Sources profile:This story draws on neutral-leaning sources

AIS (Automatic Identification System) monitoring data recorded one commercial cargo transit through the Strait of Hormuz in the past 24 hours 1. The pre-war baseline was 30 to 50 daily transits carrying roughly 20 million barrels per day of crude and product exports. The diplomatic narrative of ships getting through collapses against this primary data.

Pakistan secured a second bilateral deal with Iran: 20 more vessels at two per day, bringing the total to approximately 40 Pakistani-flagged ships 2. Iran's state media framed it as a bilateral arrangement, not a concession on Hormuz sovereignty. Iran drew this distinction deliberately. Iran's five conditions for ending the war include permanent sovereignty over the strait; the Pakistan deal costs Tehran nothing on that legal question.

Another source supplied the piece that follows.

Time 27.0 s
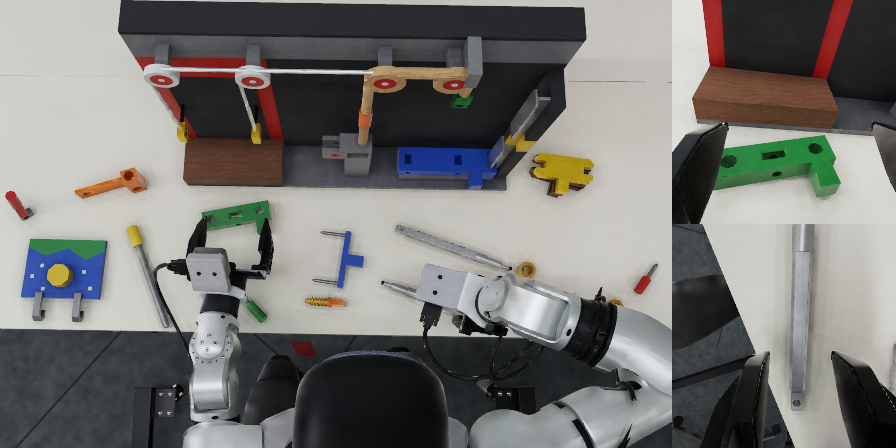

The IEA March report confirms nearly 20 million barrels per day of crude and product exports disrupted through Hormuz, substantially higher than the 8 mb/d production disruption commonly cited 3. Buried in the same report: demand growth revised down 210,000 barrels per day, an early recession signal. The Majlis toll bill is expected to be finalised this week. Passage would embed Hormuz control in Iranian domestic law, converting de facto IRGC control into a constitutional fact that no negotiator could concede.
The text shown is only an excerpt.